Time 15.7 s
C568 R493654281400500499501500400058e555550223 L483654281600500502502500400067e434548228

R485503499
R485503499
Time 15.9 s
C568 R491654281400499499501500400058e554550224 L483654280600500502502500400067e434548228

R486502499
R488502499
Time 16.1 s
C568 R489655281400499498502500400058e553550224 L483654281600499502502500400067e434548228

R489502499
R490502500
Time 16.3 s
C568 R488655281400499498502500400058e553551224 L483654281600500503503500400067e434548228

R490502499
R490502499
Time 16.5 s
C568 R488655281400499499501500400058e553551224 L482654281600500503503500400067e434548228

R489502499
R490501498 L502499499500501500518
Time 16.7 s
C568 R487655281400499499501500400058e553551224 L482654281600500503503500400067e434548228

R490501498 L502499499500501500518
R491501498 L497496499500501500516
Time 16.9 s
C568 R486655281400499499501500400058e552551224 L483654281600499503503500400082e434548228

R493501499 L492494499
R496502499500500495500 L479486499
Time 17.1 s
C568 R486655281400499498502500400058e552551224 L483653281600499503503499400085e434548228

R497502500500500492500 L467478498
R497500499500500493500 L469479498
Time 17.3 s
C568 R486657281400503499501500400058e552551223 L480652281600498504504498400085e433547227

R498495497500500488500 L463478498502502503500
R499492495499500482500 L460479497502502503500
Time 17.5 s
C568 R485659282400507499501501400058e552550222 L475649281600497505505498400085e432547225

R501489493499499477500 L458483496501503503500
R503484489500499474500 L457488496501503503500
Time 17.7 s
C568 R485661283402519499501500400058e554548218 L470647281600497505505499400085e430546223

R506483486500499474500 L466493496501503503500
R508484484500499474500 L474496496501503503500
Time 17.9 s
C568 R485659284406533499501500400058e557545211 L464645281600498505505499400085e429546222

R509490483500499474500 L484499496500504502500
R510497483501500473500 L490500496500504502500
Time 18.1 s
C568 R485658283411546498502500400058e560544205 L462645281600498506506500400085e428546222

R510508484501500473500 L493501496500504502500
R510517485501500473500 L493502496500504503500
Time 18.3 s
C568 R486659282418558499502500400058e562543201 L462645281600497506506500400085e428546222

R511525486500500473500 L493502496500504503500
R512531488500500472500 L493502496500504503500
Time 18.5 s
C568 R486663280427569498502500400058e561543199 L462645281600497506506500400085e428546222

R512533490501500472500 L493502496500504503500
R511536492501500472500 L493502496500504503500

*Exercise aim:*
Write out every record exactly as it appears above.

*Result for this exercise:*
Time 15.7 s
C568 R493654281400500499501500400058e555550223 L483654281600500502502500400067e434548228

R485503499
R485503499
Time 15.9 s
C568 R491654281400499499501500400058e554550224 L483654280600500502502500400067e434548228

R486502499
R488502499
Time 16.1 s
C568 R489655281400499498502500400058e553550224 L483654281600499502502500400067e434548228

R489502499
R490502500
Time 16.3 s
C568 R488655281400499498502500400058e553551224 L483654281600500503503500400067e434548228

R490502499
R490502499
Time 16.5 s
C568 R488655281400499499501500400058e553551224 L482654281600500503503500400067e434548228

R489502499
R490501498 L502499499500501500518
Time 16.7 s
C568 R487655281400499499501500400058e553551224 L482654281600500503503500400067e434548228

R490501498 L502499499500501500518
R491501498 L497496499500501500516
Time 16.9 s
C568 R486655281400499499501500400058e552551224 L483654281600499503503500400082e434548228

R493501499 L492494499
R496502499500500495500 L479486499
Time 17.1 s
C568 R486655281400499498502500400058e552551224 L483653281600499503503499400085e434548228

R497502500500500492500 L467478498
R497500499500500493500 L469479498
Time 17.3 s
C568 R486657281400503499501500400058e552551223 L480652281600498504504498400085e433547227

R498495497500500488500 L463478498502502503500
R499492495499500482500 L460479497502502503500
Time 17.5 s
C568 R485659282400507499501501400058e552550222 L475649281600497505505498400085e432547225

R501489493499499477500 L458483496501503503500
R503484489500499474500 L457488496501503503500
Time 17.7 s
C568 R485661283402519499501500400058e554548218 L470647281600497505505499400085e430546223

R506483486500499474500 L466493496501503503500
R508484484500499474500 L474496496501503503500
Time 17.9 s
C568 R485659284406533499501500400058e557545211 L464645281600498505505499400085e429546222

R509490483500499474500 L484499496500504502500
R510497483501500473500 L490500496500504502500
Time 18.1 s
C568 R485658283411546498502500400058e560544205 L462645281600498506506500400085e428546222

R510508484501500473500 L493501496500504502500
R510517485501500473500 L493502496500504503500
Time 18.3 s
C568 R486659282418558499502500400058e562543201 L462645281600497506506500400085e428546222

R511525486500500473500 L493502496500504503500
R512531488500500472500 L493502496500504503500
Time 18.5 s
C568 R486663280427569498502500400058e561543199 L462645281600497506506500400085e428546222

R512533490501500472500 L493502496500504503500
R511536492501500472500 L493502496500504503500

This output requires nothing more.